Aqueous humor proteomic analysis of acute angle-closure glaucoma with visual field loss

Acute angle-closure glaucoma (AACG) is an ophthalmic emergency that occurs over the course of hours or days and may cause irreversible blindness if not treated immediately. In most cases, optic nerve damage is the cause of visual field (VF) loss in AACG. There has been no reliable biomarker found to evaluate optic nerve damage to date. Aqueous humor (AH) proteome analysis might reveal the proteomic alterations in AACG and provide helpful clues in the search for an AH biomarker of optic nerve damage and VF loss.

This study showed that AH proteomic analysis could reveal the proteomic alterations in the pathogenesis of VF loss in AACG and help to provide objective protein biomarkers to evaluate VF loss. These findings will benefit the application of the AH proteome to clinical research.

In this study, we used the AH proteome to explore the functions of differentially expressed proteins (DEPs) during disease progression. The AH proteins from the early-stage group and late-stage group were extracted and analyzed by the data-independent acquisition (DIA) method. The DEPs functions were annotated, and parallel reaction monitoring (PRM) was used to validate the key DEPs.

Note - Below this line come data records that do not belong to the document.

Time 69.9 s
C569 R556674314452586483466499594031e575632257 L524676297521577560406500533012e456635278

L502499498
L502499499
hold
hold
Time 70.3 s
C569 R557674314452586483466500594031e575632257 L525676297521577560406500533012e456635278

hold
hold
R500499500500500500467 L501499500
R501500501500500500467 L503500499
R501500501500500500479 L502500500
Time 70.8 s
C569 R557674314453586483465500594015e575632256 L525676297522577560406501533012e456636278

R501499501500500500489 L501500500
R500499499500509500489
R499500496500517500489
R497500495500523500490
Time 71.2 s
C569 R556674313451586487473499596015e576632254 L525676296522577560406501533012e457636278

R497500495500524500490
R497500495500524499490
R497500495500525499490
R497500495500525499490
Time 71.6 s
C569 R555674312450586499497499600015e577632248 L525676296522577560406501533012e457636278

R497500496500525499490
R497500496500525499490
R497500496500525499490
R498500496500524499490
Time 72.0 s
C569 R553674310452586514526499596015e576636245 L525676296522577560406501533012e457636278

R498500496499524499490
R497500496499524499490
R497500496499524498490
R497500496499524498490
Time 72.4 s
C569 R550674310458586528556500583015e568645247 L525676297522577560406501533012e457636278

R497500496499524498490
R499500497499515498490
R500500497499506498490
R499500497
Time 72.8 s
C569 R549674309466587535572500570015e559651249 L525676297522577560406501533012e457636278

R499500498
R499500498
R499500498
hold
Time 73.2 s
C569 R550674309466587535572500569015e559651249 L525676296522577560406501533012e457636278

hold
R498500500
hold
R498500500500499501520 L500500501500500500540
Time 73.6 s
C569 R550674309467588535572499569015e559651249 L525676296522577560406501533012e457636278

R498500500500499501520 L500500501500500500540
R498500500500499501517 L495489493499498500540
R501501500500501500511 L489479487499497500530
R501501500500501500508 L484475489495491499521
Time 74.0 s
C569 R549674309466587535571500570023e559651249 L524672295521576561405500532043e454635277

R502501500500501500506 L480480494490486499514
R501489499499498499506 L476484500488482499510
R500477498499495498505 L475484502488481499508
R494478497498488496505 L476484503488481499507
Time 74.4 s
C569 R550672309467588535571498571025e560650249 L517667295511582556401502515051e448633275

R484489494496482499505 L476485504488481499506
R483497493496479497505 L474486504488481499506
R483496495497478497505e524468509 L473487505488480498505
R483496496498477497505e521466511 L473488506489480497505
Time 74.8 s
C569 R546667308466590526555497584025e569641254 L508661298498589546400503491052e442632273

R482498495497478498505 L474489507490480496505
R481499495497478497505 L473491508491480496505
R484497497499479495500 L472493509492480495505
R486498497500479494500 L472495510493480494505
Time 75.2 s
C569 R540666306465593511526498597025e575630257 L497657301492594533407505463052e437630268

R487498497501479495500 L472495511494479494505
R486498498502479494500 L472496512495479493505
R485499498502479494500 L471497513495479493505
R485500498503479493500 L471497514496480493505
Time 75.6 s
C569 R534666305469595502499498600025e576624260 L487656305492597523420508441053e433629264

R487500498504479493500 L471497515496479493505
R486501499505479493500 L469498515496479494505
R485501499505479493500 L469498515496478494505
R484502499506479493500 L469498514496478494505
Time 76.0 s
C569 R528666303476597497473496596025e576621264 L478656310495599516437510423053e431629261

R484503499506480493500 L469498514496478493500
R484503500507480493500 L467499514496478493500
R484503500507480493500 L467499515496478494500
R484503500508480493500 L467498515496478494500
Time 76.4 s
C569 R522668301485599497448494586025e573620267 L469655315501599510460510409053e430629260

A total of 87 DEPs were found. Gene Ontology analysis showed that most DEPs were enriched in immunology, hemodynamics, and apoptosis. Ingenuity pathway analysis found that vascular endothelial growth factor (VEGF) signaling, the production of reactive oxygen species (ROS) in macrophages, and the nuclear factor erythroid 2-related factor 2 (NRF2)-mediated oxidative stress response were active pathways in the late stage of AACG. The mechanism of retinal ganglion cell (RGC) death was hypothesized on the basis of DEP functional analysis. A total of 20 DEPs were validated by using PRM, and prostaglandin-H2 D-isomerase was found to have the potential to evaluate optic nerve damage. Conclusions: This study showed that AH proteomic analysis could reveal the proteomic alterations in the pathogenesis of VF loss in AACG and help to provide objective protein biomarkers to evaluate VF loss. These findings will benefit the application of the AH proteome to clinical research.